Most students who wish to make a career in science have to adopt this submissive attitude to their elders and betters. Thus we see the standard operation of the hierarchy of an organisation, where those in positions of power talk meritocracy and fairness but select using their own judgement to carry on the tradition, however stupid some of its principal ideas are.

The same answer applies to the editor’s question in the same issue: why Europe’s top scientists and industrialists are almost exclusively white (Location, location, location). Of course there are many issues that need to be addressed before the situation can be rectified, but the main cause is that elites are by nature self-perpetuating and the whites got there first.

Racism in science

Many of us would agree that the lack of black people in our scientific communities is worrying (9 March, p 44), but no more so than the under-representation in, for example, science journalism or journalism generally, which has almost no Afro-Caribbean or Asian stars. I see few African or Asian ethnic names on your masthead.

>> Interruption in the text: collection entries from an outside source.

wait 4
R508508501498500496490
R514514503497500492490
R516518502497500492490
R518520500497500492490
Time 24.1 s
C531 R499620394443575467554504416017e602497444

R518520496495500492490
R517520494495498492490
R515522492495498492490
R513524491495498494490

As with so much else that is wrong with science education in Britain, the problems are with the schools, not the universities or the Royal Society. It is gratifying to see the brave and (let’s hope) productive work being done by Elizabeth Rasekoala in bringing the excitement and elegance of modern science to black schoolchildren.

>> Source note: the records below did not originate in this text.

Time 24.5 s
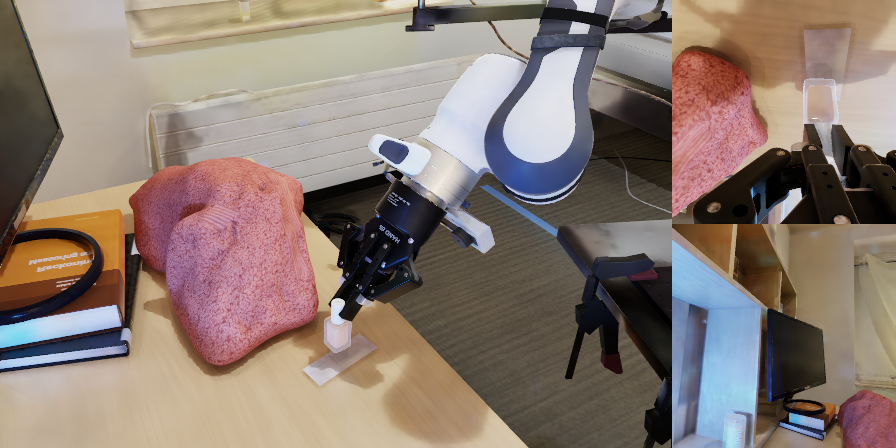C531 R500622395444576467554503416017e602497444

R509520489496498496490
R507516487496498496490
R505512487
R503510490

She has got it right in targeting young people and you have got it wrong in your editorial by suggesting that positive discrimination with ring-fenced quotas for fellowships and grants for particular racial backgrounds is how to proceed. It is unlikely that there would be a decent number of sufficiently qualified candidates anyway, unless they came from overseas.

The real problem almost certainly is to do with the very low status of science in the media, the poor quality of graduates going into science, the almost total lack of science-trained primary school teachers, the appalling curriculum that is anathema for most kids, and the cutbacks on science laboratory funding which the present British government has done almost nothing to correct.

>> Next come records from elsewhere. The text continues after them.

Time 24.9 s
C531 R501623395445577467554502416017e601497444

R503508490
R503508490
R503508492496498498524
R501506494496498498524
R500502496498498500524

Improvements in these areas will lift the awareness and the standards for all, but will have a particularly powerful impact in less well-resourced schools struggling to educate children of all ethnic groups.

Letter

I found this article enlightening and heartwarming. I am a black engineer in the IT industry. I have often wondered why I sit lonely on this hill. I fail to accept that things are the way they are purely by accident.

Thank you for highlighting this issue by interviewing Rasekoala. You have taken a big step forward.

Letter

As the son of an immigrant and an immigrant myself, I know that it takes immigrant communities time to establish themselves鈥攗sually several generations.

The black community arrived fairly recently in this country. We are only now beginning to see black British teachers in our schools in any significant numbers. This is the first step in a long lead-up to social success, and happens with any immigrant community regardless of its colour or culture. It will have a very positive effect on the up-and-coming generation of British black children, but it won’t happen overnight.

The high-flyers from within that community, those who have gone on to be doctors, lawyers, scientists and other high-profile professionals outside the entertainment industry, probably don’t see themselves as emissaries of their communities, but as people who have struggled to make good. So it is a little early yet to expect them to dedicate themselves to serving as role models, but that too will come in time, to everyone’s benefit.

As a teacher, I can tell you that progress is being made, but it is necessarily slow and not subject to someone waving a magic wand or making simplistic pronouncements. The problem isn’t the education system and the solution isn’t blame. The problem is time and the solution is honesty and effort.